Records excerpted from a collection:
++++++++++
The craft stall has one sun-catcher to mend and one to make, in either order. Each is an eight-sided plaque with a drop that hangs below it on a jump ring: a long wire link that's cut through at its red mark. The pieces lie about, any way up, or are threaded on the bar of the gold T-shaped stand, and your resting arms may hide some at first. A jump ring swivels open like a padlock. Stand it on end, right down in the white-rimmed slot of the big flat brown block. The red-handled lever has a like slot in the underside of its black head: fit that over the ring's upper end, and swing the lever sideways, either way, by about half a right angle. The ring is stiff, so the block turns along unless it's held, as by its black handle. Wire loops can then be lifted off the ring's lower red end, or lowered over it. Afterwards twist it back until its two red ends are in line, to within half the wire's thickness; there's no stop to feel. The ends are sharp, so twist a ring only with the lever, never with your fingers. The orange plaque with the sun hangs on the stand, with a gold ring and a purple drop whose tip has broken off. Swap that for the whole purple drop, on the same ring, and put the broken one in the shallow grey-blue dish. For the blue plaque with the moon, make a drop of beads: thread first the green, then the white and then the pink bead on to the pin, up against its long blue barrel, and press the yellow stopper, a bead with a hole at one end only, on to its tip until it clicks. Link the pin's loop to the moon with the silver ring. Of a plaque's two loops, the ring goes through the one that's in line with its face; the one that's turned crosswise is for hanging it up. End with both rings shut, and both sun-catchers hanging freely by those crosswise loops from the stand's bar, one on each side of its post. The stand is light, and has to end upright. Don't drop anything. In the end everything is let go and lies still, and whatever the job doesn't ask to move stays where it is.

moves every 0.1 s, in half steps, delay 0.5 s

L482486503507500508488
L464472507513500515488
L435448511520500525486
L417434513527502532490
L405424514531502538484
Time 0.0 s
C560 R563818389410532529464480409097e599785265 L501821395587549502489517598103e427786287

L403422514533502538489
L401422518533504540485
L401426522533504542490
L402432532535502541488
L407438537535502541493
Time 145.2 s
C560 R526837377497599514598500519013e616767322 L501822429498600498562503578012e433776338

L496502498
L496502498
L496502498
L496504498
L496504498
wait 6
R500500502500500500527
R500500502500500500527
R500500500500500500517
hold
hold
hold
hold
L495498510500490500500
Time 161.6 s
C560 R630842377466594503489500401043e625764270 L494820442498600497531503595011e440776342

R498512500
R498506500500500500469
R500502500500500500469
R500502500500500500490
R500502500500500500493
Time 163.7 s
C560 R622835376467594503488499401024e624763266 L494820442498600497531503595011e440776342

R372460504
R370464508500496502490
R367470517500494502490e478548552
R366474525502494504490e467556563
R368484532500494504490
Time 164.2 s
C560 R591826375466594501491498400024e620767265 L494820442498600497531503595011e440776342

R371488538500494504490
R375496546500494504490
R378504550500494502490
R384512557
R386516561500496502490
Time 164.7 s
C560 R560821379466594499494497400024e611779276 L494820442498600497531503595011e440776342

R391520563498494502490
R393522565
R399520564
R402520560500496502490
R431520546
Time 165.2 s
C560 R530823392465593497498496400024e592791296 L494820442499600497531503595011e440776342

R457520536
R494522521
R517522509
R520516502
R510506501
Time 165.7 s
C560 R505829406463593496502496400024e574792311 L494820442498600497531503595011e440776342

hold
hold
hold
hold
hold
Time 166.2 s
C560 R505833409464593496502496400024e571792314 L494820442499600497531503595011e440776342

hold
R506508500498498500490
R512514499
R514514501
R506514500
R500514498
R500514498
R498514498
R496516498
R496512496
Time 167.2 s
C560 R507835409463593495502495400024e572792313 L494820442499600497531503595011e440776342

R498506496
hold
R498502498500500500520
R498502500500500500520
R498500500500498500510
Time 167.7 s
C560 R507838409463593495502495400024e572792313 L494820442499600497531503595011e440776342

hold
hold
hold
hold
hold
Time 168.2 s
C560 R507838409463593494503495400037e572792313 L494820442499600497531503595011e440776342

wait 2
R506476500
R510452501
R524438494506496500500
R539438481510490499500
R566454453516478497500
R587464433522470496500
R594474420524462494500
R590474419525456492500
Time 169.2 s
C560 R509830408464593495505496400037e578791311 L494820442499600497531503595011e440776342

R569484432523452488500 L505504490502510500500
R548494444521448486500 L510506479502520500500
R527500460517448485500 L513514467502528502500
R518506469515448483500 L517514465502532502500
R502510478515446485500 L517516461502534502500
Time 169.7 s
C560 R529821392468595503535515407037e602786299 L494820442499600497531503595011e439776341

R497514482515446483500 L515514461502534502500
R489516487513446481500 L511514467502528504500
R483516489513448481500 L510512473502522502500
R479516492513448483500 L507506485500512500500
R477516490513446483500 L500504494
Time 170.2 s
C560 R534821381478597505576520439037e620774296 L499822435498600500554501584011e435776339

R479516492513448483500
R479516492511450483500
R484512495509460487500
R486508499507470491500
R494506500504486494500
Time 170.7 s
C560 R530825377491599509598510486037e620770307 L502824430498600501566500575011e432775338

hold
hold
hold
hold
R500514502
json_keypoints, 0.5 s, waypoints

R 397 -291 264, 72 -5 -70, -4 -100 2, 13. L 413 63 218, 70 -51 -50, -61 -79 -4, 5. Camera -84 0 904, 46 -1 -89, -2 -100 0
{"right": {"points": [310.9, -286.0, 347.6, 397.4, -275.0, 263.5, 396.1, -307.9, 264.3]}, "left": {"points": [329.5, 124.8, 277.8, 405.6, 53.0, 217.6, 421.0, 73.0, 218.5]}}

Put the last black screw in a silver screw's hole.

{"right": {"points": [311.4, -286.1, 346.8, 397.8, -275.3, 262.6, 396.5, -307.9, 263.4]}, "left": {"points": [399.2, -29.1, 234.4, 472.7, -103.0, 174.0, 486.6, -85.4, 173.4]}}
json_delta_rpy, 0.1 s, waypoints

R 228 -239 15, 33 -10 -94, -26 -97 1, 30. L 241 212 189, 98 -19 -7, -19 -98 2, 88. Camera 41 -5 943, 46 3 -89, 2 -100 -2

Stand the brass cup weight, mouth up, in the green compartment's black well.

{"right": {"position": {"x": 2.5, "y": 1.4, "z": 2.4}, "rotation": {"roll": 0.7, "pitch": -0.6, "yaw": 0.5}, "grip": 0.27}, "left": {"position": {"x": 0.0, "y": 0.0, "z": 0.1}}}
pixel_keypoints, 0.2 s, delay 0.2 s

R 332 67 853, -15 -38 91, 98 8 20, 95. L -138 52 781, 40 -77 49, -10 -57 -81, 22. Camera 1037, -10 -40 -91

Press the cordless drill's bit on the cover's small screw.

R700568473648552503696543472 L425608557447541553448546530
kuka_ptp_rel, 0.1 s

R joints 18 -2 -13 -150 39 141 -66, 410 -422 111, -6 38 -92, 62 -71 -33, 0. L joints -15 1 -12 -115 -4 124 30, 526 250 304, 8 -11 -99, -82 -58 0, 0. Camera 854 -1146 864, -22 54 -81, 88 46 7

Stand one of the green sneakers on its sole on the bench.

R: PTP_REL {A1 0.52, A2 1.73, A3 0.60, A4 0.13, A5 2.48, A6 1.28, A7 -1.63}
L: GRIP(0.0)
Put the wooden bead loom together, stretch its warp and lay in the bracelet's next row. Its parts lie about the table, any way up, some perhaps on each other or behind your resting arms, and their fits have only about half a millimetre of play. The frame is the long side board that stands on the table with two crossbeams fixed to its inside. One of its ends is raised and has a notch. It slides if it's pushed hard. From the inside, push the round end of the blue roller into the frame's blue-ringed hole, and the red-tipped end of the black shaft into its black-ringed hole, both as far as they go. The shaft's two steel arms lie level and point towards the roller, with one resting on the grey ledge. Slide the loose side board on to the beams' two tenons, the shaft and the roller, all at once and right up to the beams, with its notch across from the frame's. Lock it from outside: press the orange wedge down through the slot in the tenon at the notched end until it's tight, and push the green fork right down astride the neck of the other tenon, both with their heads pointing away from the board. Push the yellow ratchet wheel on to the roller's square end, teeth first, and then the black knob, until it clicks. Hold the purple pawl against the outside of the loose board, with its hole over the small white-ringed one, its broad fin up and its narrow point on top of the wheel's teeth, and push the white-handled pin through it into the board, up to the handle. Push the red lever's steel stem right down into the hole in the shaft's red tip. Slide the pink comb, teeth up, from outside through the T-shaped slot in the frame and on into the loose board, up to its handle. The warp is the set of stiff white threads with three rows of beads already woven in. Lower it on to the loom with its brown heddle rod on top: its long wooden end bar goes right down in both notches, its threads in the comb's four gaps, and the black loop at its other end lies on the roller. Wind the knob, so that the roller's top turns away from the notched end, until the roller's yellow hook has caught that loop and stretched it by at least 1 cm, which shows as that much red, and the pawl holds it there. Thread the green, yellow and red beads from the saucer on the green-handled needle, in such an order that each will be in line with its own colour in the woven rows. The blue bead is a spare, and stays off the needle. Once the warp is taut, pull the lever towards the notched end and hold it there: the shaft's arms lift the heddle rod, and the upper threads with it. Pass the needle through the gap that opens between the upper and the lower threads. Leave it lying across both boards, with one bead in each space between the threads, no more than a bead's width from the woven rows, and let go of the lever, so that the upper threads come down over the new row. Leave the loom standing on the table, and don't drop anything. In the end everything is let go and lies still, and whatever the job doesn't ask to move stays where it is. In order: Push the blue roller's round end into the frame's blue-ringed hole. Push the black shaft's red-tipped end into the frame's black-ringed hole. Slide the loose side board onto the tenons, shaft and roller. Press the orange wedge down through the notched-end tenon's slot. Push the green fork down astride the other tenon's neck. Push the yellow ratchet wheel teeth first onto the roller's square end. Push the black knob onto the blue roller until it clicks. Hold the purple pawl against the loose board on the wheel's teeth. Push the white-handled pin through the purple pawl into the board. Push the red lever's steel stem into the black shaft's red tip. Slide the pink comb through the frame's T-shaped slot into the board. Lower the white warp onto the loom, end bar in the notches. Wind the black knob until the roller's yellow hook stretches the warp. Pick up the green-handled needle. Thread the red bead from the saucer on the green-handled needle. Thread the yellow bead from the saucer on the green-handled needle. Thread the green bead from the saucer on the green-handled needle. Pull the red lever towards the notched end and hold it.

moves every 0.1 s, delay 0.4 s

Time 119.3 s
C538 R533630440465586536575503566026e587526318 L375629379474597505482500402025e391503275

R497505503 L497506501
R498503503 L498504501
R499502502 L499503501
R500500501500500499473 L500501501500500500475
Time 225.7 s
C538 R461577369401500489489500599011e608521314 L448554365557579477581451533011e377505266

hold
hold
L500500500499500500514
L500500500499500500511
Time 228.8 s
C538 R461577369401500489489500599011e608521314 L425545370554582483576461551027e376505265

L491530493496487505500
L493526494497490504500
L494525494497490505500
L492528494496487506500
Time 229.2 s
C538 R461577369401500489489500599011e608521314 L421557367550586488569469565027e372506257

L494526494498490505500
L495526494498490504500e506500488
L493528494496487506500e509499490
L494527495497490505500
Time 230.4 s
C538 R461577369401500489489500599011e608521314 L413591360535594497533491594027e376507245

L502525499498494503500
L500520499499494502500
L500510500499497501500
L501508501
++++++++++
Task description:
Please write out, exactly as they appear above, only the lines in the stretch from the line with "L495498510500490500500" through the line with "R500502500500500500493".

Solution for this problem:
L495498510500490500500
Time 161.6 s
C560 R630842377466594503489500401043e625764270 L494820442498600497531503595011e440776342

R498512500
R498506500500500500469
R500502500500500500469
R500502500500500500490
R500502500500500500493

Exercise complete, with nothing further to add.